They tried that yesterday and then, oops, oh, pushback.

Who could have expected? And so then today, less than 24 hours later, they took it all back. They took them all down.
Trump tried to fire the chief of the Merit Systems Protection Board. A court ordered her reinstated.
Today, that Merit Systems Protection Board ordered the reinstatement of more than 5,000 people who work for the USDA, for the U.S. Department of Agriculture.
5,000 people who were illegally mass fired by Trump. Those more than 5,000 people must now be reinstated for at least the next 45 days.
That ruling comes after Trump tried to fire another person he's not allowed to fire, Hampton Dellinger, who heads up the federal office that oversees whistleblower protections and civil service protections. Trump tried to fire him, too.
That is apparently illegal. Dellinger has fought it vociferously in the courts, including one trip already to the Supreme Court.
And it looks like another trip to the Supreme Court is probably on the way. But in the meantime, while he has been reinstated, he told the Merit Systems Protection Board to weigh in on the mass firings at USDA, which appeared to be blatantly illegal.
That board did weigh in on them. They had to fight their own firings along the way to get there, but they fought them.
And now those more than 5,000 workers at USDA must be reinstated.

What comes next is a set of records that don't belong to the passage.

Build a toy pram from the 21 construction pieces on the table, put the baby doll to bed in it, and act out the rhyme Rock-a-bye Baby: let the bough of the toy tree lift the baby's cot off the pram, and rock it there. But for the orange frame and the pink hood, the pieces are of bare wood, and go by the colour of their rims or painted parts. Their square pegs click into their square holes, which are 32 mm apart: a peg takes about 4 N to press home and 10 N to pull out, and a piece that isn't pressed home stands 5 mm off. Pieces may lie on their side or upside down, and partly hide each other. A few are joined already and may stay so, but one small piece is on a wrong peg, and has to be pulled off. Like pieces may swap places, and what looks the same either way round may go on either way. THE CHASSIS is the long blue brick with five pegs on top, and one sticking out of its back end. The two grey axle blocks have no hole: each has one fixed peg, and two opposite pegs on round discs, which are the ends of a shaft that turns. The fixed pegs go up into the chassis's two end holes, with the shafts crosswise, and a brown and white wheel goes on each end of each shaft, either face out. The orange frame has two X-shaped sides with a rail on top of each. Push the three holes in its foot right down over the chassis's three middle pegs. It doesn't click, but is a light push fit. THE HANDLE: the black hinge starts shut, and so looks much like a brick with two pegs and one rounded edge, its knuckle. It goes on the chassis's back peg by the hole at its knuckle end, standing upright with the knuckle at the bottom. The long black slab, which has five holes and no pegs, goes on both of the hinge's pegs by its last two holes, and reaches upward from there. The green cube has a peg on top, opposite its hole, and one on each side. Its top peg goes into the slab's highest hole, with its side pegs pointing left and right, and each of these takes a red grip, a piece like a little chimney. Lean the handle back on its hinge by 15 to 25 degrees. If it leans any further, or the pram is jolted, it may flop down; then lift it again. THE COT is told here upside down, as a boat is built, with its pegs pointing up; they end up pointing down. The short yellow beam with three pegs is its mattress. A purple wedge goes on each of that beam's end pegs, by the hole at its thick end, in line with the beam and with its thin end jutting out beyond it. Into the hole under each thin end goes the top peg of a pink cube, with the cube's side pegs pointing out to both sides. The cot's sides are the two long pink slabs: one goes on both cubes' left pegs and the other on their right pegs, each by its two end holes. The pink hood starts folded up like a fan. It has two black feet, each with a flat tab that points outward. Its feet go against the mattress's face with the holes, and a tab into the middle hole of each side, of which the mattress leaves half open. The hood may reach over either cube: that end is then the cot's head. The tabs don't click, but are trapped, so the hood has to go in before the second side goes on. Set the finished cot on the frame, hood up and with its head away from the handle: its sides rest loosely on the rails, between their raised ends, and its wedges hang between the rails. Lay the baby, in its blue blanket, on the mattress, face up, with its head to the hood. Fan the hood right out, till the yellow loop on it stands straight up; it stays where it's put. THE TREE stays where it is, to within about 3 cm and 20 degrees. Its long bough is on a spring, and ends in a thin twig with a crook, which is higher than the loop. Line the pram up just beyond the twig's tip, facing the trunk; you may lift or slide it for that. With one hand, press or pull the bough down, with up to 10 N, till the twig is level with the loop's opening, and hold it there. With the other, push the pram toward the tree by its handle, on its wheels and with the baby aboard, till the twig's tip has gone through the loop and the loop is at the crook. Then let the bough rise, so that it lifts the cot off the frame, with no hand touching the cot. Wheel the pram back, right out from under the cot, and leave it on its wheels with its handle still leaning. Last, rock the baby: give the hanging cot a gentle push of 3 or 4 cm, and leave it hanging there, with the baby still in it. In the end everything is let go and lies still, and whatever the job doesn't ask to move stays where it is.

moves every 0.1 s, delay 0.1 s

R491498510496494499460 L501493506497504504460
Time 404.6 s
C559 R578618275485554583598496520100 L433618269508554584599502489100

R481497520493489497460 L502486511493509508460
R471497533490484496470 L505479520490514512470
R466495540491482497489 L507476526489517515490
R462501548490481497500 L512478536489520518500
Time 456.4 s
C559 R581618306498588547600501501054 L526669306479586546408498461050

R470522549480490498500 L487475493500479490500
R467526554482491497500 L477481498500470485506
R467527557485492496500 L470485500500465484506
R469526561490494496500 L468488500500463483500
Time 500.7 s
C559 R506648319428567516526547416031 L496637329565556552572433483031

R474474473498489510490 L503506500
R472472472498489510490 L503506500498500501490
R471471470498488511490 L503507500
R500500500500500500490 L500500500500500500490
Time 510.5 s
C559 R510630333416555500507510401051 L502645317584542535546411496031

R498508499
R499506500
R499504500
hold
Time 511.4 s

A ruling by a federal judge in California on the illegality of mass firings carried out by Trump's Office of Personal Management. That ruling appears to have stopped Trump for now from going ahead with his plan to fire more than 5,000 people from the Department of Defense.
Quote, the Pentagon's planned firing of 5,400 employees has been temporarily delayed after a federal court decision blocking such dismissals. Same thing at the National Science Foundation.
The director of the National Science Foundation has ordered 84 of the 170 employees who were laid off from that agency last month to be reinstated immediately. The reversal comes in response to a federal judge's ruling that the Trump administration exceeded its authority when it outlined steps to fire an estimated 200,000 federal workers.
Same vibe, different explanation, or rather sort of lack of an explanation when it comes to people fired from the CDC.

Quote, emails went out Tuesday to about 180 CDC employees who got termination notices last month.

A message was sent with the subject line, quote, read this email immediately.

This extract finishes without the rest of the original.